May 15, 2002 News & Features » Cover Story


The Color of Richmond 

Our obsession with race is the curse — and the strength — of the city.

The thing I love most about my hometown — and what I loathe about it in the same breath — is this, this constant breaking down of every topic, every disagreement, every public matter into issues of race. Black and white. Certainly, it's not as beautiful as red, orange, yellow, green, blue, indigo and violet, but it's just as predictable and transfixing.

The reasons to despise this about Richmond are ample. While our leaders stay busy vetting every matter through a racial lens, not enough real work gets done. The city's enhancement has been polarized for decades; we've fiddled over race while Richmond's vitality burned. We've let lesser communities outpace us (especially in North Carolina!).

Our governmental and private leadership, newspapers, coffee shops and churches debate Arthur Ashe, Robert E. Lee, floodwalls, a popularly elected mayor, "bring your stuff," and in the meantime the rest of us count the number of ways Richmond has lagged. Our airport remains an expensive joke for a city our size. The waterfront has been poorly developed. We've lost many of our corporate headquarters. We still have no arts center downtown. We have Broad Street for one race, and a one block away we have Grace Street for another. We have white hands and black hands working, if not in opposite directions, then at least separately.
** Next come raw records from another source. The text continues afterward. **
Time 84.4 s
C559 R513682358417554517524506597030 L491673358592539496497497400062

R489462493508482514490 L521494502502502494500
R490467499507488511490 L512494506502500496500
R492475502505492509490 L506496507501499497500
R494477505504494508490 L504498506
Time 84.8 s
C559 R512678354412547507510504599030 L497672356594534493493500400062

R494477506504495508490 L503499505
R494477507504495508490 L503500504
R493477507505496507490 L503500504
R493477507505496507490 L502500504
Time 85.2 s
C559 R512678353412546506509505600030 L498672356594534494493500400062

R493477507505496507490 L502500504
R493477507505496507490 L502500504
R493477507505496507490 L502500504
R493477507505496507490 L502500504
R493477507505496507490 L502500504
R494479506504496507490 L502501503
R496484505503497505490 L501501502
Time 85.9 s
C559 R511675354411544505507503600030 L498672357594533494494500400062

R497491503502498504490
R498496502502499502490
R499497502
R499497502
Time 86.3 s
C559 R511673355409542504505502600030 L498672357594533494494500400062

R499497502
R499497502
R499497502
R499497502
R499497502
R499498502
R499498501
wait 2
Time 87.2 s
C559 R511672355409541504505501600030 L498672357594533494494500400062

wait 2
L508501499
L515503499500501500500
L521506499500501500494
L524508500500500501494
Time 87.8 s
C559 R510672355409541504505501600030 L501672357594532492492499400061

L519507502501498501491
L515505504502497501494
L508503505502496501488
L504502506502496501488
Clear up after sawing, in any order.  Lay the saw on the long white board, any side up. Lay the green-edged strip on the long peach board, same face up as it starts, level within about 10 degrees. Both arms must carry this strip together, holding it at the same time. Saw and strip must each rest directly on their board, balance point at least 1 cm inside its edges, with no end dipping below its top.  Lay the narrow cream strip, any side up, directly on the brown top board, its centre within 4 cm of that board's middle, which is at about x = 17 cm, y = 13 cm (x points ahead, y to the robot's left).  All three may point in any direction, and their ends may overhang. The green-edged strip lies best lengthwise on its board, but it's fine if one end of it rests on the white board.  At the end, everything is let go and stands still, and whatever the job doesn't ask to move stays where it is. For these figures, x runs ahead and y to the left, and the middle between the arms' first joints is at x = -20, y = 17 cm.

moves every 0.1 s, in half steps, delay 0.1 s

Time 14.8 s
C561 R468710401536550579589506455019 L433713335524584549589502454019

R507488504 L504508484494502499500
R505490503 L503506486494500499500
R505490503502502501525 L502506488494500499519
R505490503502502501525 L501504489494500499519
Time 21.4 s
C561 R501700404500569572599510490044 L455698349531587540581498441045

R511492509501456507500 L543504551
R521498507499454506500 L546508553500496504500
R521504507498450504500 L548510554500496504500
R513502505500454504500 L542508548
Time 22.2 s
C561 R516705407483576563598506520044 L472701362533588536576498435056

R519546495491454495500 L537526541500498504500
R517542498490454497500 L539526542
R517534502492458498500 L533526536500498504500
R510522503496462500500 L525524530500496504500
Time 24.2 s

Where is the political, business and cultural leadership in this city who don't care what color a Richmonder is? Where are the voices that speak out for a man, woman or child who is poor on South Side and so calls them our brothers and sisters and children simply because they are Richmonders? Where are the voices that do not label a Richmonder's troubles by the color of skin (a "black problem," a "white problem") but instead call it a "Richmond problem?" Where are the voices that tell us that if a family pays too much tax or can't find a good school in the Fan, they are all of us, not just black or white? Where is the focus on the greatness we share, our city and — yes — our humanity, instead of what little we do not, our colors?

On the other hand, oddly, I love this about Richmond. What other American city holds this debate so openly? Who else airs this laundry in their public chambers and development policies as regularly as we, for the whole nation to watch while we explore paths to live with our colors and ways? We, Richmond, the former slave capital, we are the experiment of America still being conducted, the primordial mess of democracy still bubbling. We are at the leading edge of this dialogue, with the courage to speak, despite the fact that often what we say is so wrong. Every community in America has racial issues. But here, in my courageous little city, we bring our stuff. We get high marks for this, especially when you tote up what it costs us.

One day, when America finally does get this right, when the colors blend back into one again and that single beam of light is stronger and sharper for all the shades and forms united within it, you can bet good money that one of the places it will happen first is here. God bless us, Richmond. S

David L. Robbins is a novelist who lives in Richmond. His works include "War of the Rats." His most recent novel, "Scorched Earth," was published in March by Bantam Doubleday Dell.